Check out the video of Michael Norton's TED Talk to get the whole scoop, or scroll down to read more.


Here are five reasons to spend your money on other people.

1. Too much money makes us selfish and antisocial.

The perfect example of this is winning the lottery. We all know it would be a dream come true to win the lottery, right? Maybe not. People who win the lottery often go into debt and have some pretty strained social relationships (what with every single human they've ever met asking them for money all the time).

GIFs via TED/YouTube.

And what do people commonly say they would do if they won the lottery? Check out these antisocial ideas:

  • First idea: "When I win I am going to buy my own little mountain and have a little house on top."

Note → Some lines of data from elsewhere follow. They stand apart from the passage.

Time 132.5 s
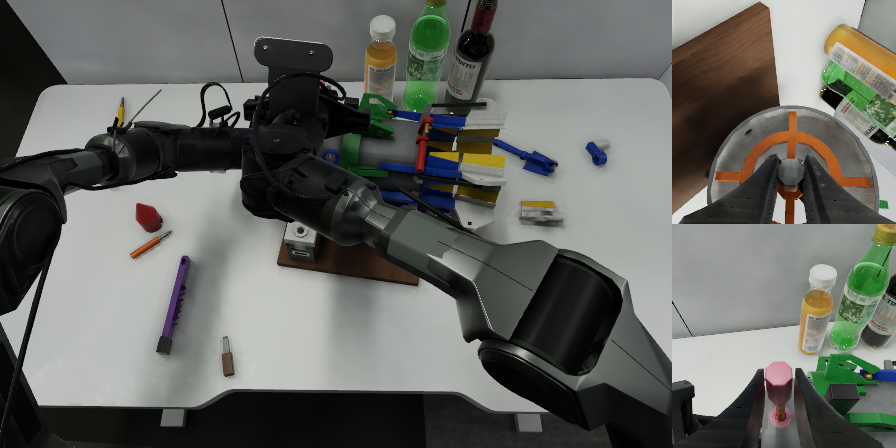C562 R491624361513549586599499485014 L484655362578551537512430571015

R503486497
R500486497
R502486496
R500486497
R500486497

  • Second idea, far more creative but just as creepily antisocial: "I would fill a big bathtub with money and get in the tub while smoking a big fat cigar and sipping a glass of champagne. Then I'd have a picture taken and dozens of glossies made. Anyone begging for money or trying to extort from me would receive a copy of the picture and nothing else." ... ummmm, okkaayyyyy?

Bottom line: Winning the lottery makes people's lives worse. Imagining winning the lottery makes people weird.

But...

2. Spending money on other people makes you happier.

Norton did an experiment in which people in one experimental group (let's say Group A) were given money to spend on themselves. People in another experimental group (Group B) were given money to spend on other people. At the end of the day, Group A's happiness had remained the same; Group B's happiness had increased.

That's right: The people who spent money on others actually got happier.

Treat yo self ---> happiness remains the same.

GIF via "Parks and Recreation."

Spend on someone else ---> get happier.

Bottom line: Spending money on other people increases your level of happiness.

3. Donating money to charity is positively related to happiness.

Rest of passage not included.